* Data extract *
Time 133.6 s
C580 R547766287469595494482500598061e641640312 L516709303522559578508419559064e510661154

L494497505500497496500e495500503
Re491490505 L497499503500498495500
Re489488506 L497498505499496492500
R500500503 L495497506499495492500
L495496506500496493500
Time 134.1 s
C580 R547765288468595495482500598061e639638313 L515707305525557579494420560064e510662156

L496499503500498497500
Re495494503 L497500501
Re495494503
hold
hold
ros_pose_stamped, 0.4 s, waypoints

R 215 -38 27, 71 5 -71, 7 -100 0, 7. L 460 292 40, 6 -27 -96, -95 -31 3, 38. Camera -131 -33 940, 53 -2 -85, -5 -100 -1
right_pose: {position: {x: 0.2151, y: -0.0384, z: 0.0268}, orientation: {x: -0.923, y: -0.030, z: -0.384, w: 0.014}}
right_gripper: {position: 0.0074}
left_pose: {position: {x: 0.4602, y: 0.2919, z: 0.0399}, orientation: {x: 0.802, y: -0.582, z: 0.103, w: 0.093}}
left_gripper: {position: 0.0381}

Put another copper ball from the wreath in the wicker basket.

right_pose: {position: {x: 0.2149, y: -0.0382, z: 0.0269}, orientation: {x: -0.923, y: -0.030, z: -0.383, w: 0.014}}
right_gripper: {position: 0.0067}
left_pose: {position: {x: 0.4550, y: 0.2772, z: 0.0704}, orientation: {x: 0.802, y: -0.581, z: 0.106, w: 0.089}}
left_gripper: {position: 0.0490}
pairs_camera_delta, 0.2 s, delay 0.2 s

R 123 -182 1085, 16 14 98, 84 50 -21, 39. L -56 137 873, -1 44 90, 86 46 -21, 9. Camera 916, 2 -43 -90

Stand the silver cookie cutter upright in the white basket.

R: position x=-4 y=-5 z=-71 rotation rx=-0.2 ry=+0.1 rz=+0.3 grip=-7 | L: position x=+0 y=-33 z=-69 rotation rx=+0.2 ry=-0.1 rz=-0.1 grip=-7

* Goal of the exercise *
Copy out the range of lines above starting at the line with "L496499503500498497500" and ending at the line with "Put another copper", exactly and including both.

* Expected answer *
L496499503500498497500
Re495494503 L497500501
Re495494503
hold
hold
ros_pose_stamped, 0.4 s, waypoints

R 215 -38 27, 71 5 -71, 7 -100 0, 7. L 460 292 40, 6 -27 -96, -95 -31 3, 38. Camera -131 -33 940, 53 -2 -85, -5 -100 -1
right_pose: {position: {x: 0.2151, y: -0.0384, z: 0.0268}, orientation: {x: -0.923, y: -0.030, z: -0.384, w: 0.014}}
right_gripper: {position: 0.0074}
left_pose: {position: {x: 0.4602, y: 0.2919, z: 0.0399}, orientation: {x: 0.802, y: -0.582, z: 0.103, w: 0.093}}
left_gripper: {position: 0.0381}

Put another copper ball from the wreath in the wicker basket.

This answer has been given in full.